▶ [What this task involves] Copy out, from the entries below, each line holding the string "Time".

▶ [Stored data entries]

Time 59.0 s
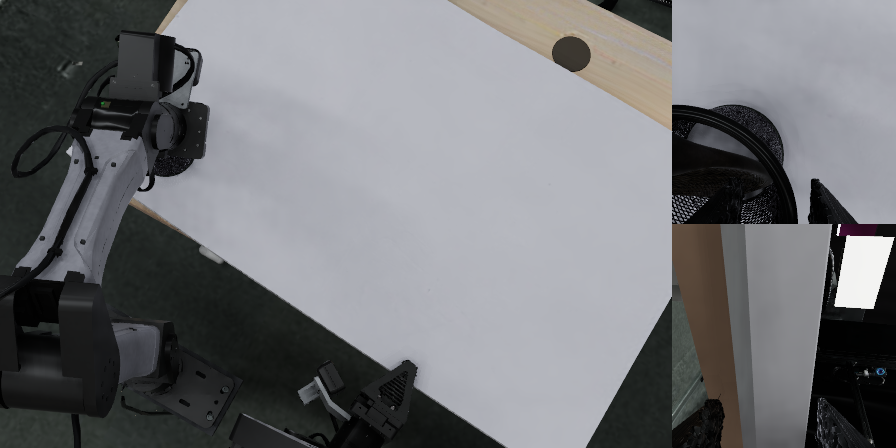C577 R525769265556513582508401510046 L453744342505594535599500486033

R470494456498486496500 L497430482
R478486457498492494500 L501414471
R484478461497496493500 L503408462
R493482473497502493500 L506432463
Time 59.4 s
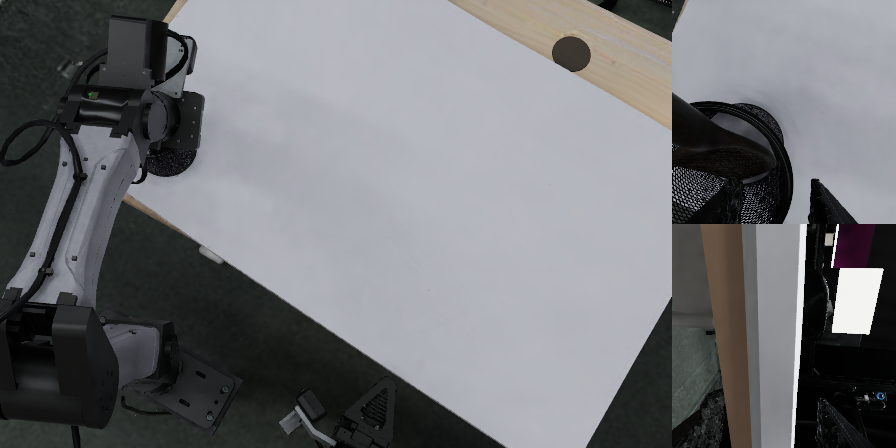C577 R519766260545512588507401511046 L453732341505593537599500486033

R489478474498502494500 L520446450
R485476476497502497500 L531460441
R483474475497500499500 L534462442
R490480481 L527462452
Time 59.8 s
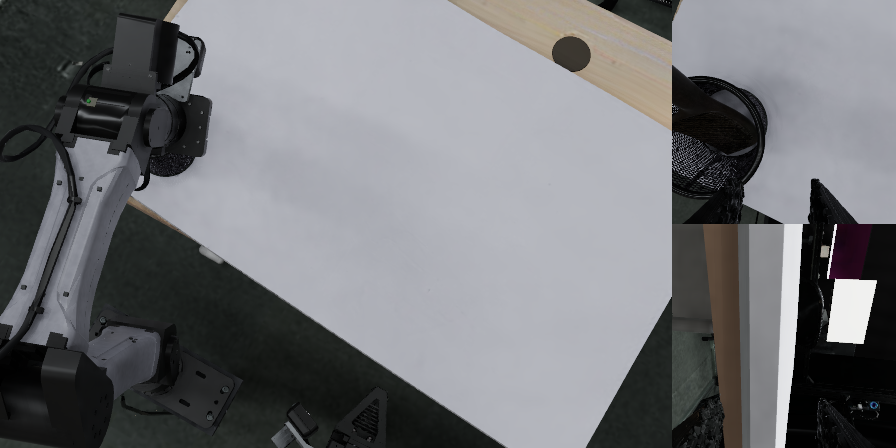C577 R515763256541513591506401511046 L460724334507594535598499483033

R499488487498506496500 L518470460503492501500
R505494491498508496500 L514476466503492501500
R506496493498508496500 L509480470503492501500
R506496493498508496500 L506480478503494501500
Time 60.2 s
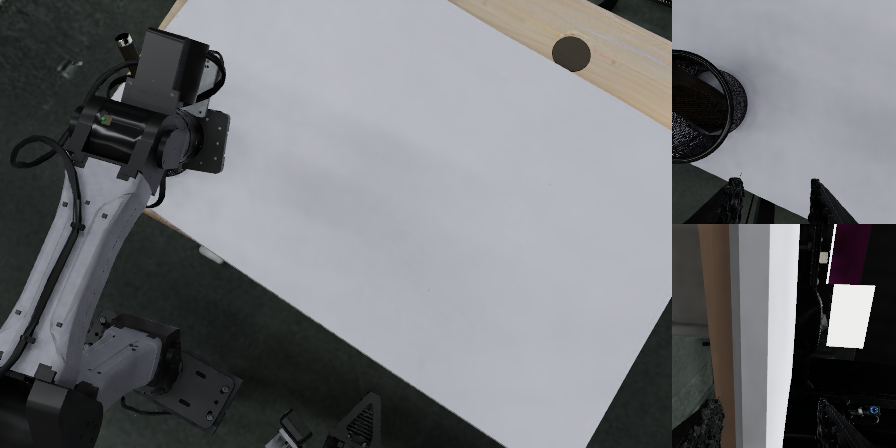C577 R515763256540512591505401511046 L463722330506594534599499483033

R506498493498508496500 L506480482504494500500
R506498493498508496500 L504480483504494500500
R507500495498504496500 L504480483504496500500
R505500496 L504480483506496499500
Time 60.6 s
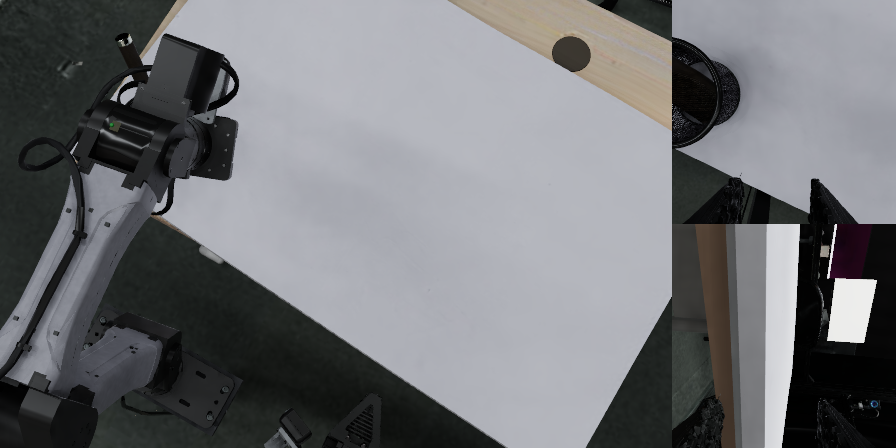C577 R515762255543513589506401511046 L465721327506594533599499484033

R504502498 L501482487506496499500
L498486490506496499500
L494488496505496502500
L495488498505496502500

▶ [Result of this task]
Time 59.0 s
Time 59.4 s
Time 59.8 s
Time 60.2 s
Time 60.6 s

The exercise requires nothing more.